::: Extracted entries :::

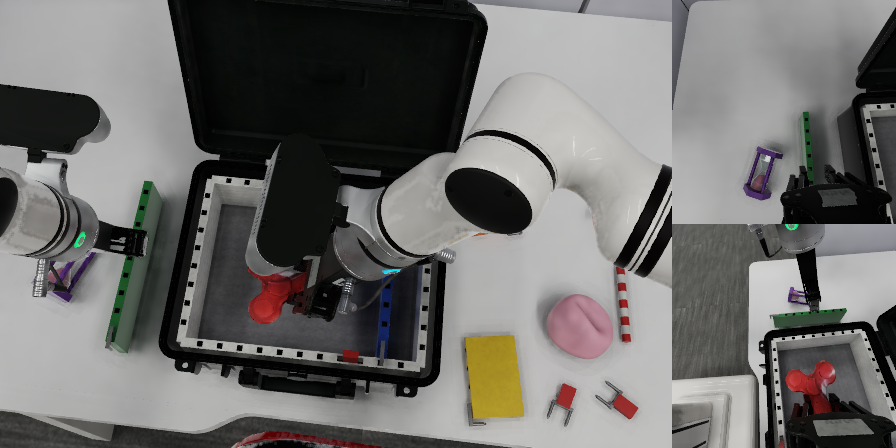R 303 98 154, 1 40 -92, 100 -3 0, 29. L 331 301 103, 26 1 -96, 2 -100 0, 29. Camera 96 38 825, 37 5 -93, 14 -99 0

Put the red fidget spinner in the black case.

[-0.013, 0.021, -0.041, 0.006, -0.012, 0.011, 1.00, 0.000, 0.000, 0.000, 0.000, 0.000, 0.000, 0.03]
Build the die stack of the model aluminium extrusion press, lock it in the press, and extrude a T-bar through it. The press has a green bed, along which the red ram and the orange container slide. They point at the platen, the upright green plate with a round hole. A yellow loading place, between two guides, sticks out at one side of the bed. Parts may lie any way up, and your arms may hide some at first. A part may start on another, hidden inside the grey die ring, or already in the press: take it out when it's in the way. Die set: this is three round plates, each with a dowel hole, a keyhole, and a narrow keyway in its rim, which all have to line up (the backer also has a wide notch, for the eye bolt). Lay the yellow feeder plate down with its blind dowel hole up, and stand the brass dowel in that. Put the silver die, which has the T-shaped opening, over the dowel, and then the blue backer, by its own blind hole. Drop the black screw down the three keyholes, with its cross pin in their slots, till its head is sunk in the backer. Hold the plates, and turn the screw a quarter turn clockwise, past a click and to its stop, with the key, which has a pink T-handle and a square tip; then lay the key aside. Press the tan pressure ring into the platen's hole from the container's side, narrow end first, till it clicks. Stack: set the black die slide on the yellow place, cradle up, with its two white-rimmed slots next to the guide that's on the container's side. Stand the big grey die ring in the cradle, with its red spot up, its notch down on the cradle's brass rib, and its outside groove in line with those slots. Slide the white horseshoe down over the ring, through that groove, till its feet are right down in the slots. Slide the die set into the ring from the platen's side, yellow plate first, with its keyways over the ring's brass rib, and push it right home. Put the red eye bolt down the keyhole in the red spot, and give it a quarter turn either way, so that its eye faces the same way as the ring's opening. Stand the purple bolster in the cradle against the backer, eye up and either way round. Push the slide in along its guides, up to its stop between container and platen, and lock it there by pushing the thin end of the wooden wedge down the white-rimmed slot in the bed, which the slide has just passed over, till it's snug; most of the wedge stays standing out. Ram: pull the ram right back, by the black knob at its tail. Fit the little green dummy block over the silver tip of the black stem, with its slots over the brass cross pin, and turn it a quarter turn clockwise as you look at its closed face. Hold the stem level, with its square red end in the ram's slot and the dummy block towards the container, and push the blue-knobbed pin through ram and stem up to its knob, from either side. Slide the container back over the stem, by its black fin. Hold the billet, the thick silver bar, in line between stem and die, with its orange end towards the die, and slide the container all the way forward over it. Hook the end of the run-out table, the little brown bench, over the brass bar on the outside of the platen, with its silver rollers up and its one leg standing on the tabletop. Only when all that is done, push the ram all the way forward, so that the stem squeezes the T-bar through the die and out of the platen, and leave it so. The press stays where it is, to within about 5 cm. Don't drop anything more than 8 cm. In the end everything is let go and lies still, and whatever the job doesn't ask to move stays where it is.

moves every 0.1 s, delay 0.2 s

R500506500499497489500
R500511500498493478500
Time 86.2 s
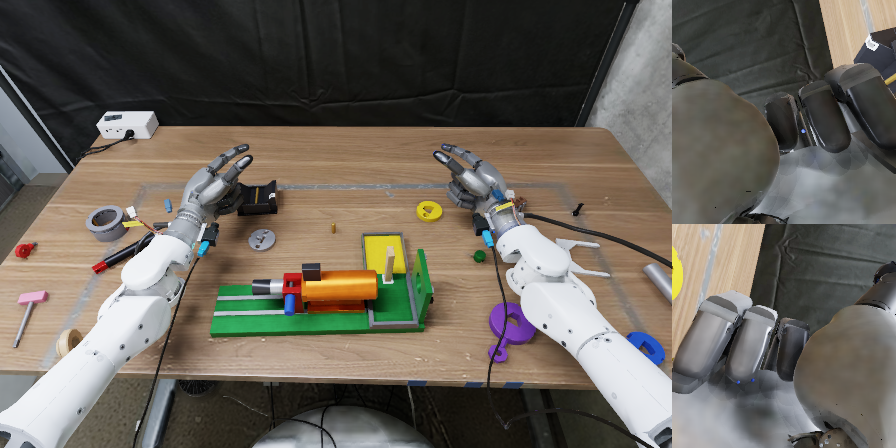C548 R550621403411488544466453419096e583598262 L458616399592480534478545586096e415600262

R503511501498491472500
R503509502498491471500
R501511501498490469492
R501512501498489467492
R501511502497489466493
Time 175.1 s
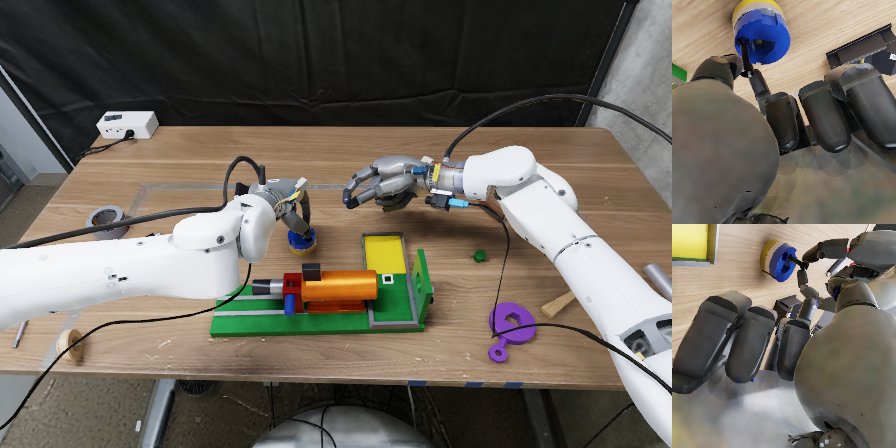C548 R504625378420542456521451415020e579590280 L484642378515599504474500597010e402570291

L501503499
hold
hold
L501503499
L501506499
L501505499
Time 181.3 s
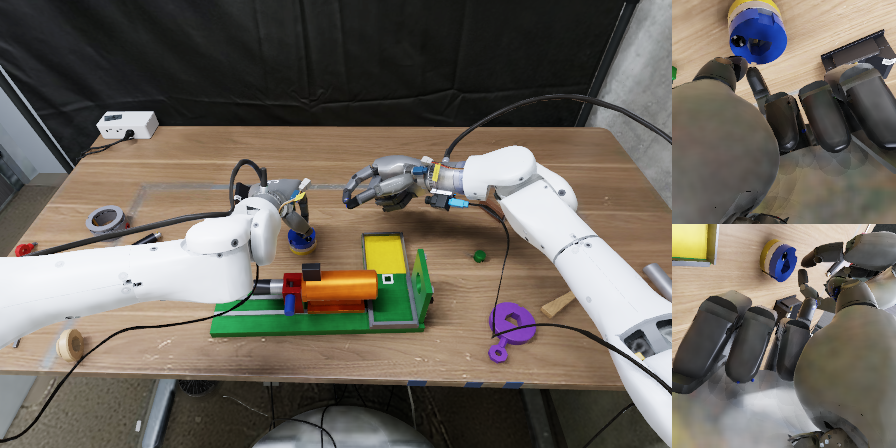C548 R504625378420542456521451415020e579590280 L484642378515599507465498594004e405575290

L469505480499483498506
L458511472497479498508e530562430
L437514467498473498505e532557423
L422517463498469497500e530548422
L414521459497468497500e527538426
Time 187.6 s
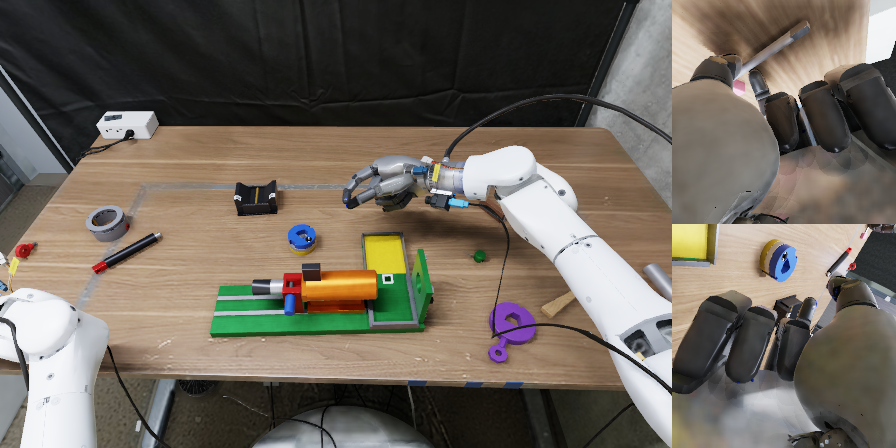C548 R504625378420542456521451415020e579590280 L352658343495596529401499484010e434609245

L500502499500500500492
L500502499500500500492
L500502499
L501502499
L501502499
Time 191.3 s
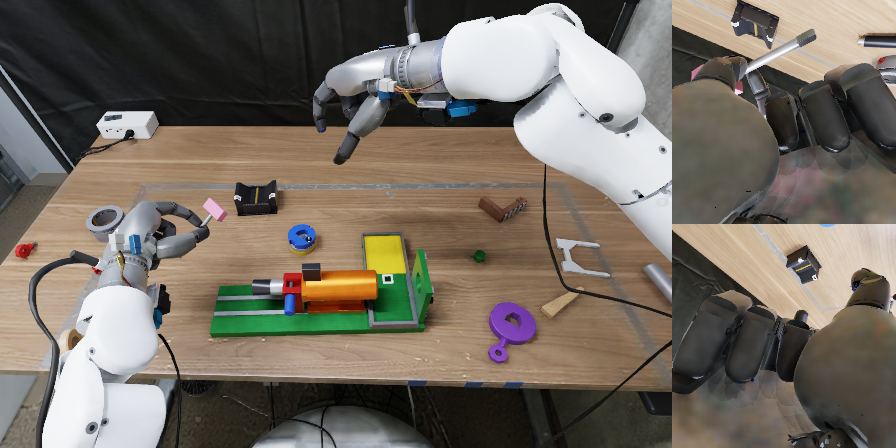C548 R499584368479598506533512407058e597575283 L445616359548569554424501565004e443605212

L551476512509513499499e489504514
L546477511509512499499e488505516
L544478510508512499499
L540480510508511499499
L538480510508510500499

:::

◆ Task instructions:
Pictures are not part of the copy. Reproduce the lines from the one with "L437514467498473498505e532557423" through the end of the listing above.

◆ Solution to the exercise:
L437514467498473498505e532557423
L422517463498469497500e530548422
L414521459497468497500e527538426
Time 187.6 s
C548 R504625378420542456521451415020e579590280 L352658343495596529401499484010e434609245

L500502499500500500492
L500502499500500500492
L500502499
L501502499
L501502499
Time 191.3 s
C548 R499584368479598506533512407058e597575283 L445616359548569554424501565004e443605212

L551476512509513499499e489504514
L546477511509512499499e488505516
L544478510508512499499
L540480510508511499499
L538480510508510500499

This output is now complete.